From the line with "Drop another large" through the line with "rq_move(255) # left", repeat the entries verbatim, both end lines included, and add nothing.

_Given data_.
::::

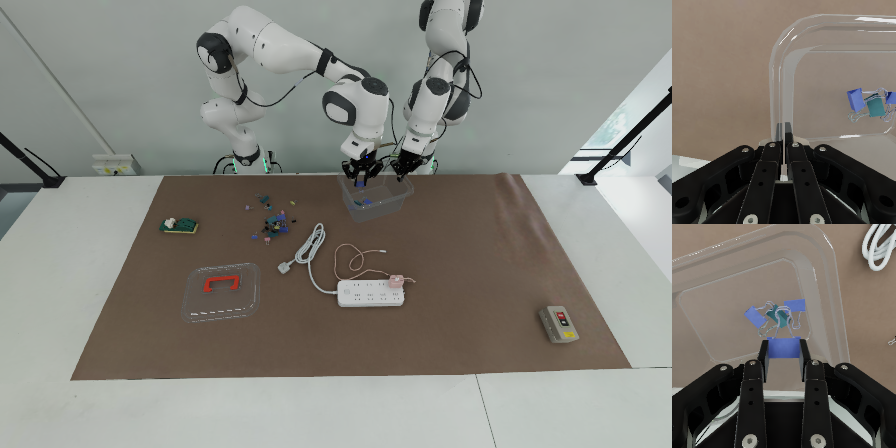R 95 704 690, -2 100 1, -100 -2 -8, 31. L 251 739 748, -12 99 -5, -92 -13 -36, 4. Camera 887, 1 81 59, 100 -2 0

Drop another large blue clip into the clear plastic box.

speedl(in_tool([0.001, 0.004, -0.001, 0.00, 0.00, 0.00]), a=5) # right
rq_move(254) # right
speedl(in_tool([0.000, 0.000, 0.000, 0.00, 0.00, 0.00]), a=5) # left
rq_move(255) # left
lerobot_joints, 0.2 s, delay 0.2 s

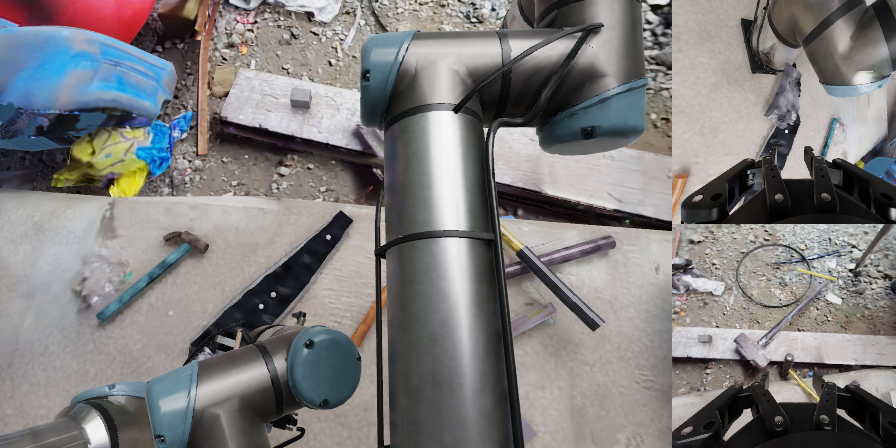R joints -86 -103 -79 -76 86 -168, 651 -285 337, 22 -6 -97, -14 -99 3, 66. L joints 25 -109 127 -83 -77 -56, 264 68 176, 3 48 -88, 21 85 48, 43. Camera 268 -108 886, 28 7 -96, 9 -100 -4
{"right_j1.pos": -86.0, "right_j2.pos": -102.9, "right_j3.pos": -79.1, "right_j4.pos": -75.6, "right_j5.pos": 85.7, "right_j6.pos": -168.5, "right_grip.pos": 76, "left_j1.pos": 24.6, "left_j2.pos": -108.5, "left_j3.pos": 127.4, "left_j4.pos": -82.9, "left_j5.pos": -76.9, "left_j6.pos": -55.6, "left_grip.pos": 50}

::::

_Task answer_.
Drop another large blue clip into the clear plastic box.

speedl(in_tool([0.001, 0.004, -0.001, 0.00, 0.00, 0.00]), a=5) # right
rq_move(254) # right
speedl(in_tool([0.000, 0.000, 0.000, 0.00, 0.00, 0.00]), a=5) # left
rq_move(255) # left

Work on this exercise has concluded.